Вернувшись, застаю её в той же позе. Только теперь она лежит уже более удобно, бесцеремонно закинув обутые ноги на спинку дивана. Руки скрещены на на груди, а глаза опасно прищурены. И зыркают на меня. Ух, боюсь-боюсь. Боялся бы… если бы не её задранная юбка и обнажённые бёдра, которые абсолютно не прикрывает крупная сетка на колготках.
— Это бойкот? — не могу не улыбаться. Мальвина как заряд хорошего настроения. Маленькая батарейка, которая меня подзаряжает.
— Я буду кричать, — предупреждает она.
— Зачем?
— Если тронешь, закричу. Буду орать, пока кто-нибудь не вызовет полицию.
Да ради бога. Уж с ментами я как-нибудь разберусь. Всего-то и стоит назвать фамилию.
— Чай будешь?
Неожиданная смена темы её удивляет.
— Нет.
— Кофе?
— Нет.
— Какао? — дует губки. И как сексуально это делает… Бл***. Так, стоп. Я дал себе слово держаться. — Какао. Будешь или нет?
— Буду, — бурчит маленькая бука.
Бл***. А я буду её. Хочу. Хочу раздеть её, оседлать сверху и целовать. Целовать эти надутые щеки, эти крепко сжатые обкусанные губы, шею, грудь… Всю. Но вместо этого иду на кухню делать какао. Что делать. Жизнь — боль.
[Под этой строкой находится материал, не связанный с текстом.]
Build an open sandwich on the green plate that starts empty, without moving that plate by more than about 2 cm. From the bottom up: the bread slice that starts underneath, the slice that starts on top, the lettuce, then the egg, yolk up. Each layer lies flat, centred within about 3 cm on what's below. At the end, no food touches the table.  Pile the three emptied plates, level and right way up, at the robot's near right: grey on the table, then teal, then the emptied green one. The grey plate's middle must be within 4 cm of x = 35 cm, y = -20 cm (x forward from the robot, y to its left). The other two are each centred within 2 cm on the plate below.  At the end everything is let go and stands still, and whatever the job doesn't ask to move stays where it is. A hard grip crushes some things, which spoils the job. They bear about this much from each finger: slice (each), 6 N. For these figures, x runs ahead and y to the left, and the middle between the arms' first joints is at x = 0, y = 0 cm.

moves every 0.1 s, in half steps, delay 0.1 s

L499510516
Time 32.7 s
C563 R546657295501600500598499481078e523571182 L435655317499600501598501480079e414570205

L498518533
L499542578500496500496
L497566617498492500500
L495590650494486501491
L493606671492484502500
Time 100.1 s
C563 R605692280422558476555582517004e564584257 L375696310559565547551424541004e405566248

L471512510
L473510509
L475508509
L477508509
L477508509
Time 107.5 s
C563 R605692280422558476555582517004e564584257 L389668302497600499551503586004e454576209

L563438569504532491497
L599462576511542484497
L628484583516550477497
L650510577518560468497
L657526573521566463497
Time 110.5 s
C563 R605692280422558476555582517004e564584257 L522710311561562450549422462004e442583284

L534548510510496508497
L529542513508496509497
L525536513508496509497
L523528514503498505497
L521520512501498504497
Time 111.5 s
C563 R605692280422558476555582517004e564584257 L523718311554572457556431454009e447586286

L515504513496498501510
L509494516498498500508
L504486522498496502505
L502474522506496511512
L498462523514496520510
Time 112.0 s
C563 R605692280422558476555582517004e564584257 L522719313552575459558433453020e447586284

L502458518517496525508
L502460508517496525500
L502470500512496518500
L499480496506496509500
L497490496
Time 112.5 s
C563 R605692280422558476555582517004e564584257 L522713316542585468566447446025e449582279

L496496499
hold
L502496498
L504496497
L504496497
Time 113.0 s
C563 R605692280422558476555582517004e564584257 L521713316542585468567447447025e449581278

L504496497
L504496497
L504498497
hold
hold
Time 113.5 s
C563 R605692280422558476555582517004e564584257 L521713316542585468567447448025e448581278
Пока занимаюсь, слышу, как шебуршатся в прихожей и лишь самодовольно усмехаюсь.
— Не сбежишь. Ключи у меня, — подмигиваю чашке и пакету молока, будто они со мной в сговоре. Столько улыбаться нельзя, но сегодня у меня конкретно едет крыша. А началось всё с её танца.
Прислушиваюсь. Фырчит и ругается. Что-то роняет. Опять ругается. Долго там ковыряется. Пытается взломать замок? Не знаю. Когда снова появляюсь в гостиной, Мальвина уже на диване. Правда на этот раз сидит нормально. И всё так же со скрещёнными руками. Рядом лежит деревянная обувная ложка с тяжёлым набалдашником в виде орлиной головы. Такой если прилетит по темечку, мало не покажется. И много не покажется. А что покажется — вопрос. Но точно ничего хорошего.
— Это зачем? — интересуюсь я.
— Вместо биты.
Вместо биты.
— Можно вопрос? — сажусь рядом, но сохраняю дистанцию, миролюбиво протягивая ей кружку. На всякий случай. Я ещё с прошлого раза не отошёл.
— Задавай.
— Как у тебя с твоим парнем до секса дошло? Или прежде он пролежал в гипсе, пока ты не позволила себя коснуться?
На меня смотрят. Ох, как на меня смотрят… Будто кожу заживо сдирают. Я бы лучше отодрал что-нибудь другое. Кого-нибудь другого.
— Мы переспали с ним на вторую неделю знакомства, — отвечают мне.
Бл***, обидно. Лучше бы мне этого не знать.
— Я чувствую себя оскорблённым!
— Просто Рома в отличие от тебя не шлюха.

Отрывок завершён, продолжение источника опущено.